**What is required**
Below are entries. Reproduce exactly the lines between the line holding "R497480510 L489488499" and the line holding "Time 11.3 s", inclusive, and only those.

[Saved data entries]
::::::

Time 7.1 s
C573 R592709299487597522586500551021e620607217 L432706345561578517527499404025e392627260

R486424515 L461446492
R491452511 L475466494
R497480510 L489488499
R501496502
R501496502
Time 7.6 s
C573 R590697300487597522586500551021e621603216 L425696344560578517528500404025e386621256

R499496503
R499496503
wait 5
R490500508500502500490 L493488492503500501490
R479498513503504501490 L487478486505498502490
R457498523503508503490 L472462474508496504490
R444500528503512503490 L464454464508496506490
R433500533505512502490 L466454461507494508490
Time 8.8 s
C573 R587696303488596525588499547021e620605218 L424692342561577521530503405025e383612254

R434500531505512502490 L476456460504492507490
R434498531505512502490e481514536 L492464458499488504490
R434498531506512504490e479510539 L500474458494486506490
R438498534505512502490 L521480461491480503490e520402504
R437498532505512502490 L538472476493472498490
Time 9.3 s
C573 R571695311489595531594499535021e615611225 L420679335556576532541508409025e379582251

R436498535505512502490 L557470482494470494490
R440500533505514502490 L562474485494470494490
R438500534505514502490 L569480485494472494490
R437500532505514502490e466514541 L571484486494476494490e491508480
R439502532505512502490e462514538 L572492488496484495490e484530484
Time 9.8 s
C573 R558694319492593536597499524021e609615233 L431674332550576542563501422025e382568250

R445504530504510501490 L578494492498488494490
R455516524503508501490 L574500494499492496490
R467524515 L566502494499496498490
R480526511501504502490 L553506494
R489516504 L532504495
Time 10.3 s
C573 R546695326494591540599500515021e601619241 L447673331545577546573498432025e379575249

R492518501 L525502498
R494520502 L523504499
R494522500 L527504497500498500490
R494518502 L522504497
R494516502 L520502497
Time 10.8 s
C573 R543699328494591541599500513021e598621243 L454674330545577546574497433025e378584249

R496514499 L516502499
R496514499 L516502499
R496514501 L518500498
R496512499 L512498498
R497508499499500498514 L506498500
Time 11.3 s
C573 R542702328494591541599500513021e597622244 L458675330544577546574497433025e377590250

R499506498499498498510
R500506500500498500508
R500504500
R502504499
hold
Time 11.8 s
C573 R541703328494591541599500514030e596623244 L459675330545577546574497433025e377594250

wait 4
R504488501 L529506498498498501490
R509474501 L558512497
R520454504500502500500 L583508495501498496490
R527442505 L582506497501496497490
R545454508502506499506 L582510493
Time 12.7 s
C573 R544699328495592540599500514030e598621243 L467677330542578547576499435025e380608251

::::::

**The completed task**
R497480510 L489488499
R501496502
R501496502
Time 7.6 s
C573 R590697300487597522586500551021e621603216 L425696344560578517528500404025e386621256

R499496503
R499496503
wait 5
R490500508500502500490 L493488492503500501490
R479498513503504501490 L487478486505498502490
R457498523503508503490 L472462474508496504490
R444500528503512503490 L464454464508496506490
R433500533505512502490 L466454461507494508490
Time 8.8 s
C573 R587696303488596525588499547021e620605218 L424692342561577521530503405025e383612254

R434500531505512502490 L476456460504492507490
R434498531505512502490e481514536 L492464458499488504490
R434498531506512504490e479510539 L500474458494486506490
R438498534505512502490 L521480461491480503490e520402504
R437498532505512502490 L538472476493472498490
Time 9.3 s
C573 R571695311489595531594499535021e615611225 L420679335556576532541508409025e379582251

R436498535505512502490 L557470482494470494490
R440500533505514502490 L562474485494470494490
R438500534505514502490 L569480485494472494490
R437500532505514502490e466514541 L571484486494476494490e491508480
R439502532505512502490e462514538 L572492488496484495490e484530484
Time 9.8 s
C573 R558694319492593536597499524021e609615233 L431674332550576542563501422025e382568250

R445504530504510501490 L578494492498488494490
R455516524503508501490 L574500494499492496490
R467524515 L566502494499496498490
R480526511501504502490 L553506494
R489516504 L532504495
Time 10.3 s
C573 R546695326494591540599500515021e601619241 L447673331545577546573498432025e379575249

R492518501 L525502498
R494520502 L523504499
R494522500 L527504497500498500490
R494518502 L522504497
R494516502 L520502497
Time 10.8 s
C573 R543699328494591541599500513021e598621243 L454674330545577546574497433025e378584249

R496514499 L516502499
R496514499 L516502499
R496514501 L518500498
R496512499 L512498498
R497508499499500498514 L506498500
Time 11.3 s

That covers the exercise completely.